C’est comme ça que je me définis parce que c’est la « case » à laquelle je corresponds plus qu’une autre. Je suis partie travailler à l’étranger depuis 2011, donc en cela je suis expatriée. Mais j’ai multiplié les expatriations (Brésil, Portugal, Canada, Australie), d’où la partie « serial ». Serial expat’. Ça sonne bien, n’est-ce pas ? Ça fait genre VIP… 😉
Sur le papier, oui, peut-être, ça fait classe… La réalité est un poil différente. Alors non, je vais pas te dire que ma vie est pourrie (si c’est ce à quoi tu t’attendais, tu risques d’être déçu!), juste te faire part de quelques observations et du coup difficultés que je traverse, j’espère temporairement.

Un des aspects chouettes de la vie d’expat : du temps pour découvrir des coins paradisiaques

Immigrés et expatriés, une réelle différence ?

N’as-tu pas remarqué que souvent, on parle d’expatriés quand il s’agit d’un blanc qui part vivre à l’étranger, alors que s’il s’agit de quelqu’un de couleur, on parle d’immigrés ? Si, si, regarde bien…
Tous les africains qui sont en France, au Canada ou je ne sais où encore, on les qualifie d’immigrés, quelles que soient leurs situations. Même si ça fait plusieurs générations qu’ils sont dans le pays, y travaillent, y sont intégrés, etc, ils restent des immigrés pour les locaux.
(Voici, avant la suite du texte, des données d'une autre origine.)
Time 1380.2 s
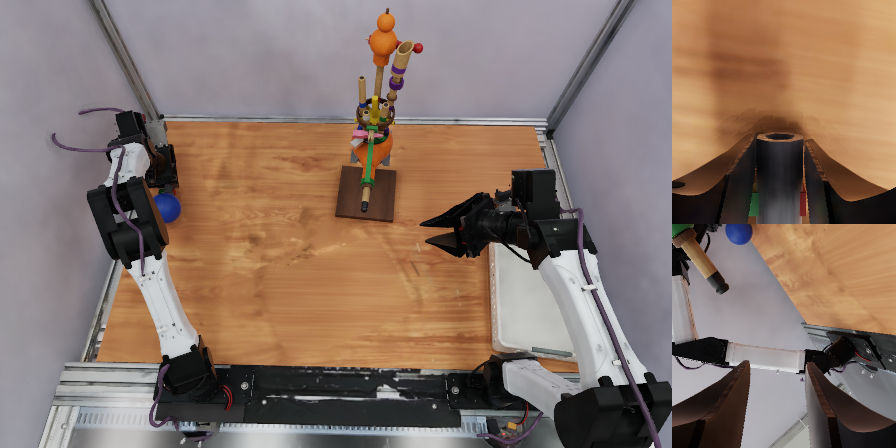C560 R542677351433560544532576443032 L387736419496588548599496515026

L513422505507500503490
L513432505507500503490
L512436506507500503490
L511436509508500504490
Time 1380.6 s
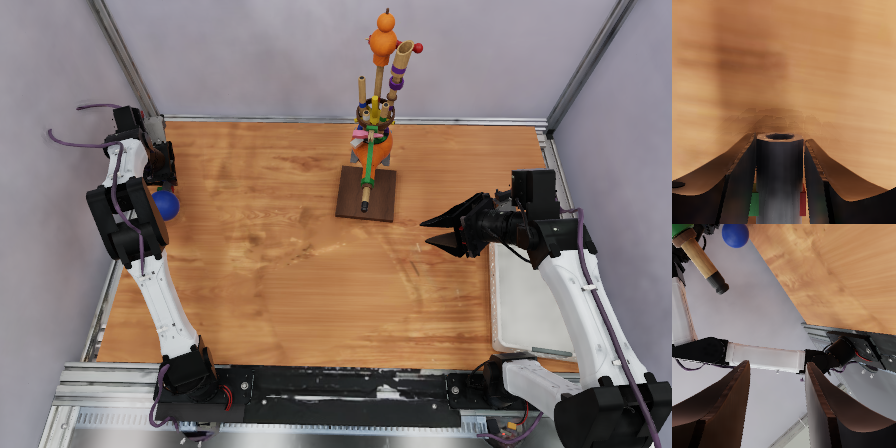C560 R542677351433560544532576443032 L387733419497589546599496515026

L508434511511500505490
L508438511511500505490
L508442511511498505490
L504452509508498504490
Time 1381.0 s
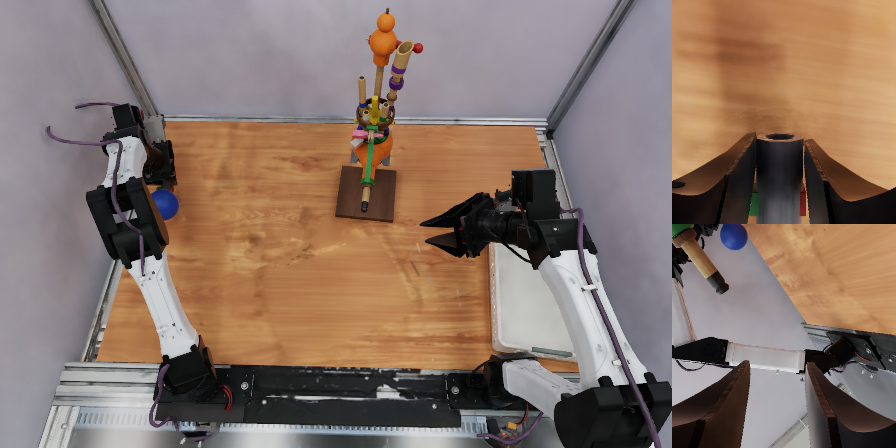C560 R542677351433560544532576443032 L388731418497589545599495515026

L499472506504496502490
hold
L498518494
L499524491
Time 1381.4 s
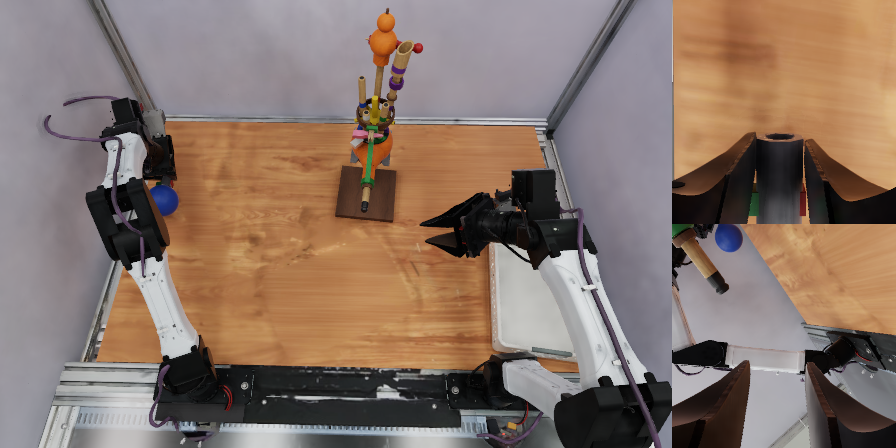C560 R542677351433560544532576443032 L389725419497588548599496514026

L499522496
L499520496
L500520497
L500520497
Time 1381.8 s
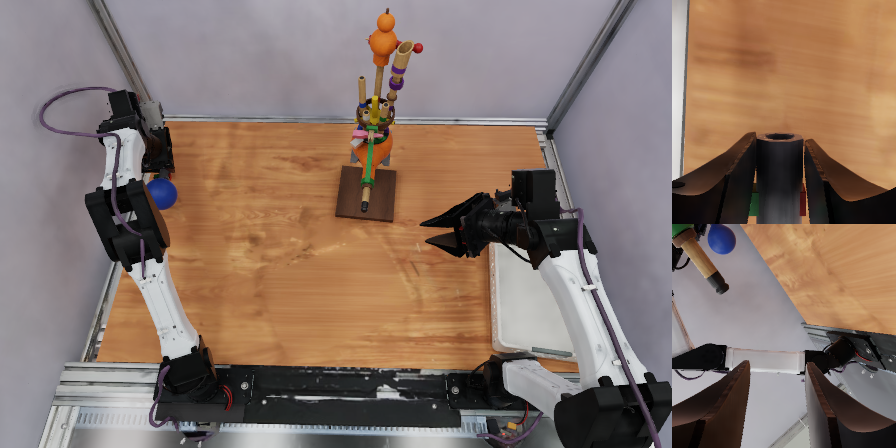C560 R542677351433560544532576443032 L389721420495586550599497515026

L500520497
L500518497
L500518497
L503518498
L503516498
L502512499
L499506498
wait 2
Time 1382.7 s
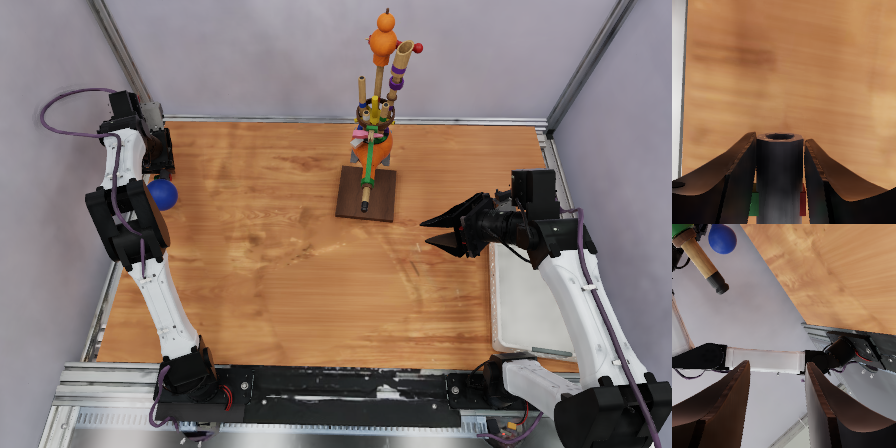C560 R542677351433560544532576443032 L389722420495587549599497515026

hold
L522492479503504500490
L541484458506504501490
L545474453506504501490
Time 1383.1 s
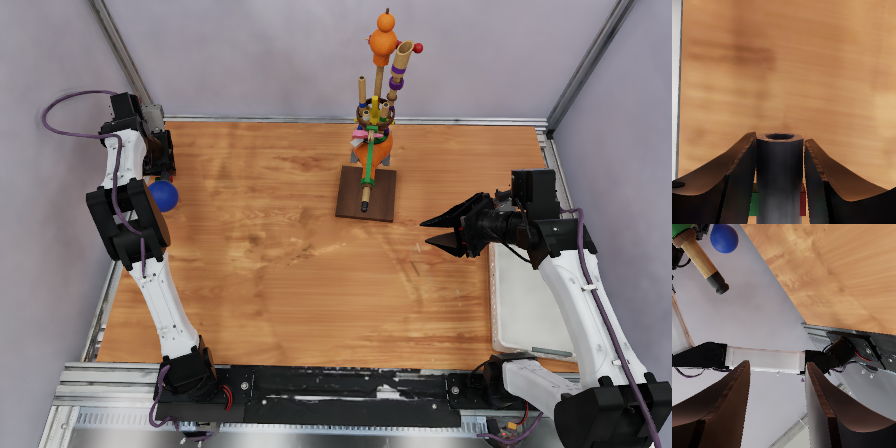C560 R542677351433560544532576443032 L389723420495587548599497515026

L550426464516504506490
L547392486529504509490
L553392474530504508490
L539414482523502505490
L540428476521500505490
Même chose ici en Australie pour les chinois ou les indiens, d’ailleurs…
Alors que si on a affaire à une famille d’américains blancs installée en France, on va parler d’expatriés, même s’ils sont dans la même situation que les africains… (je n’ai rien contre les africains, ni les américains hein, que ce soit clair ; je prends juste des exemples malheureusement réels, donc svp ne t’offusque pas !).
La distinction entre les 2 termes ne serait basée que sur une couleur de peau ? De plus, pourquoi avoir tendance à donner une connotation péjorative au mot « immigrés » et une image dorée au mot « expatriés » ? Prenons les définitions du Larousse pour chacun des mots :

  • Expatrié : Se dit d’un salarié qui exerce son activité dans un pays autre que le sien.
  • Immigré : Qui a quitté son pays d’origine pour s’installer dans un autre pays.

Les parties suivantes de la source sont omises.